Nashville Housing Data

The Nashville Housing Data provides valuable insights into the real estate market of the city, which can be a valuable resource for buyers, sellers, and investors. However, the data can be overwhelming and difficult to navigate without proper cleaning and organization. In order to make the data more user-friendly and accessible, I utilized Microsoft SQL Server to clean and restructure the data. By removing duplicates, filling in missing values, and standardizing data formats, I was able to create a more comprehensive and organized database. The resulting data set is now easier to analyze and understand, making it a valuable tool for anyone interested in the Nashville housing market.

I cleaned data using ms sql server. To make it easy and more helpful.

Data source: Link

nashvilla.bmp

How it works:

I used MS SQL to clean the data.

CSV raw data file was imported to SQL and the process of the cleaning can be found in the querys below.

1.change date format :

I used convert() function to change data type . I used update statement to modify the existing records in a table but, it didn’t work. So,I used alter table.
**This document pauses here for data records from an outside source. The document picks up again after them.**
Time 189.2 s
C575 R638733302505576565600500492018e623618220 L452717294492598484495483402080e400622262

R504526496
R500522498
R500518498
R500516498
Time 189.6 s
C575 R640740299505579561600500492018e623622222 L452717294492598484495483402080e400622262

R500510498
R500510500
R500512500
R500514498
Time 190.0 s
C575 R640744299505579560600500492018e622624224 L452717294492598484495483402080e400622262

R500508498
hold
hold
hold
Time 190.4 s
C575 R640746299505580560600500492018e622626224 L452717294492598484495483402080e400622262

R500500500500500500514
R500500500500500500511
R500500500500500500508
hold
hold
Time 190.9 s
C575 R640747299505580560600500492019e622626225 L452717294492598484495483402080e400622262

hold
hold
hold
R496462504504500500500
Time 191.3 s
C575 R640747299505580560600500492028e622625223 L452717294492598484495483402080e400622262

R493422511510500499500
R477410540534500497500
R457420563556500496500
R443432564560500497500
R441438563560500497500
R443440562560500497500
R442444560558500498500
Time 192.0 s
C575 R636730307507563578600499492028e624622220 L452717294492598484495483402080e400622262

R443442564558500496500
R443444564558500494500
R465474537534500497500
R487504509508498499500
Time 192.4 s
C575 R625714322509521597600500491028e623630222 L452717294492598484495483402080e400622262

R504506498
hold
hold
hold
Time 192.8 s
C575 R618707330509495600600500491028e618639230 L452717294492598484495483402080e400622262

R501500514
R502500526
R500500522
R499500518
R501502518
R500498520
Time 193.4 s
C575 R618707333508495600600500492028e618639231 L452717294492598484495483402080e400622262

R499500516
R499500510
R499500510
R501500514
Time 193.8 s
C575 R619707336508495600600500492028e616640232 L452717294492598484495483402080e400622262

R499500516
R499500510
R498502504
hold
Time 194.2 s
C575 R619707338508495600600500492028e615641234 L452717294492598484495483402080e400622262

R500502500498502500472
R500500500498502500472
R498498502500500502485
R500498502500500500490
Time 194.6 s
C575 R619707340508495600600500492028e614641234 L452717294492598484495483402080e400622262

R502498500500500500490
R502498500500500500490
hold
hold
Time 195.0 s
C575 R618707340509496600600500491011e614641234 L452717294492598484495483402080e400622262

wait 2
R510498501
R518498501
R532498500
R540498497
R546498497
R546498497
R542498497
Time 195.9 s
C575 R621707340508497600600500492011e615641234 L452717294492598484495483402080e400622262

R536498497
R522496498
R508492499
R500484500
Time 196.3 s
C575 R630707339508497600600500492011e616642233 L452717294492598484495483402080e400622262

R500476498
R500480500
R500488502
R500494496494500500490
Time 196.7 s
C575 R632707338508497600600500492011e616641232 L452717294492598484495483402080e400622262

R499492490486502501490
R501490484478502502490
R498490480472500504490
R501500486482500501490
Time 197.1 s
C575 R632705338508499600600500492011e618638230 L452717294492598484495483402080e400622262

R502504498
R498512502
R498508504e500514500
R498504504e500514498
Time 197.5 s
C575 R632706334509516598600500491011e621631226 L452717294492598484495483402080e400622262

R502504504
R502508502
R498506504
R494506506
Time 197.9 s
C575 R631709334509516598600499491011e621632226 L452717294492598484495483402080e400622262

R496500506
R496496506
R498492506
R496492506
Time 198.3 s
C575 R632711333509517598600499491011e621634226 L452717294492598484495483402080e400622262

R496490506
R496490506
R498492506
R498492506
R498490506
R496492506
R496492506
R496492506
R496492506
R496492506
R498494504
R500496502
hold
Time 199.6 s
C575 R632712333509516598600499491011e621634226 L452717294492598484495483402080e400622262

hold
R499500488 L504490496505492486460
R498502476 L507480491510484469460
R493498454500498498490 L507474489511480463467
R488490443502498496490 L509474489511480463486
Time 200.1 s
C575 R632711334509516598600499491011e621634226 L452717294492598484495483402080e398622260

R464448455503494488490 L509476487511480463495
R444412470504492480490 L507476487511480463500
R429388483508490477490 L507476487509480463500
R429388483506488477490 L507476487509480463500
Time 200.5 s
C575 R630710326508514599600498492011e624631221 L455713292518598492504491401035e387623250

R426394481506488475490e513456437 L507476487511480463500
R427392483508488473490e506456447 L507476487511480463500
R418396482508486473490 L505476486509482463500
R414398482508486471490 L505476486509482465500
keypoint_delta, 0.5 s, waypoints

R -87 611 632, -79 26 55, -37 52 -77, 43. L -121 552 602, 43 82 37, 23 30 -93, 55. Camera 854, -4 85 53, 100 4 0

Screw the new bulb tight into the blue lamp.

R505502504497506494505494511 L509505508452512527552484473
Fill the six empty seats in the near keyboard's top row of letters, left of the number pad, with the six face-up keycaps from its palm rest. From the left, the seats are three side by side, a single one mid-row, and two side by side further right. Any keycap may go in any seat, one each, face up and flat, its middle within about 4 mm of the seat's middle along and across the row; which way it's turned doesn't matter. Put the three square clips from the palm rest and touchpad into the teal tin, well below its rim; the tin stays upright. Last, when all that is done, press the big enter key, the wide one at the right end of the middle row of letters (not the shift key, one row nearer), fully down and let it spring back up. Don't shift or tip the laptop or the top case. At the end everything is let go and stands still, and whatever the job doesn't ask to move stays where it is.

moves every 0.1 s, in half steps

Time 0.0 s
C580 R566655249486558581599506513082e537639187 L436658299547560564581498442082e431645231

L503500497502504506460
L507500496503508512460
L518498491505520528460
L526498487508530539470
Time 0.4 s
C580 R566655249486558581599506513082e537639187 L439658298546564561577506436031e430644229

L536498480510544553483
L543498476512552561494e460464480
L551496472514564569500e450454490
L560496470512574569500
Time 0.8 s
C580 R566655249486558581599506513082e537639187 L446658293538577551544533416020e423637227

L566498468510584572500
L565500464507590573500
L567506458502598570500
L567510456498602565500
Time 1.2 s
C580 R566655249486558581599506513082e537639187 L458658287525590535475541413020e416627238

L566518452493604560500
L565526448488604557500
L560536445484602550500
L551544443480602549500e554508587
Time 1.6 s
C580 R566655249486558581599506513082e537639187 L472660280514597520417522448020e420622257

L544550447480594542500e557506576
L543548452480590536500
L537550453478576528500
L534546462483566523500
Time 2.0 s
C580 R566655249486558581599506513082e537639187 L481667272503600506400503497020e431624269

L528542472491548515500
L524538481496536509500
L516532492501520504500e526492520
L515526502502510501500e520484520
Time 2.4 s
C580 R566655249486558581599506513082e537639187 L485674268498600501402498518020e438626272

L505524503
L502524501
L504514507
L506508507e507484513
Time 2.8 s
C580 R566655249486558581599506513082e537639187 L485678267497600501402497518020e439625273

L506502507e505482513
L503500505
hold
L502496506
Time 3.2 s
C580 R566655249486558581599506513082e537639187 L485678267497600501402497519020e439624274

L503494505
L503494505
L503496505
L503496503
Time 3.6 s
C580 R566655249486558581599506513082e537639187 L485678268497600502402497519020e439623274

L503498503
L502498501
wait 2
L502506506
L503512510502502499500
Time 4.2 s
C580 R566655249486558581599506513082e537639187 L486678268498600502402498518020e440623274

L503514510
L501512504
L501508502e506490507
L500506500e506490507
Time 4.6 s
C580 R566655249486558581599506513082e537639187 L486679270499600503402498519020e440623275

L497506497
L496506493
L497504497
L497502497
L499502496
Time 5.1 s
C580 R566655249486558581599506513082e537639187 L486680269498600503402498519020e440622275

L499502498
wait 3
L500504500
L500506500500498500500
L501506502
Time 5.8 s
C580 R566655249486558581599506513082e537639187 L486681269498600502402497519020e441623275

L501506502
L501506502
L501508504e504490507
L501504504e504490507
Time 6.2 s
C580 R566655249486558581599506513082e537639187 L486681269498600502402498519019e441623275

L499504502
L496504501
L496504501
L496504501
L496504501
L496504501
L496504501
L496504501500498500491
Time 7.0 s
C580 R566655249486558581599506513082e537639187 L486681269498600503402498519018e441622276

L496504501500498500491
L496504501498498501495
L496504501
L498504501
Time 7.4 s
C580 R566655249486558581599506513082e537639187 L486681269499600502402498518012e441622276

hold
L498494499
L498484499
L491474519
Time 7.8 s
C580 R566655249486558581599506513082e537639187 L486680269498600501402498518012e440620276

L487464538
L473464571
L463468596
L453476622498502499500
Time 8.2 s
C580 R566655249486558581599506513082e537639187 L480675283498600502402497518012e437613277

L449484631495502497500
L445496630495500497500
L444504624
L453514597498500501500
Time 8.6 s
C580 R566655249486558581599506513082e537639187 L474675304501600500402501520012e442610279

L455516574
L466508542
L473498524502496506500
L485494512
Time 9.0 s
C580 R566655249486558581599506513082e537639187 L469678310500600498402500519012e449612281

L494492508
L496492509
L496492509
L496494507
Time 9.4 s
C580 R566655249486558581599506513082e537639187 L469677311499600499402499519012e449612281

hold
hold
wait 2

**-- Standardize Date Format**

SELECT
  SaleDate, 
  CONVERT(Date, SaleDate) as date 
FROM
  [Nashville Housing] 
UPDATE
  [Nashville Housing] 
SET 
  SaleDate = CONVERT(Date, SaleDate)

--It didn't update then i used alter
ALTER TABLE [Nashville Housing]
ADD SaleDateConverted DATE;

update [Nashville Housing]
SET
 SaleDateConverted = CONVERT(Date,SaleDate)
--remove SaleDate column
ALTER TABLE [Nashville Housing]
DROP COLUMN SaleDate;

2. Populate Property Address data:

First I wrote a query to see where PropertyAddress is null to find if there is any missing data. Then I removed the filter to see if some PropertyAddress are duplicated or if there is any information to help get the missing addresses. I added a self join when ParcelID is the same and UniqueID is not, as UniqueID is an unrepeatable data. Then I found the missing data and used ISNULL() function to fill null addresses. Finally I used an updated table with the new completed data.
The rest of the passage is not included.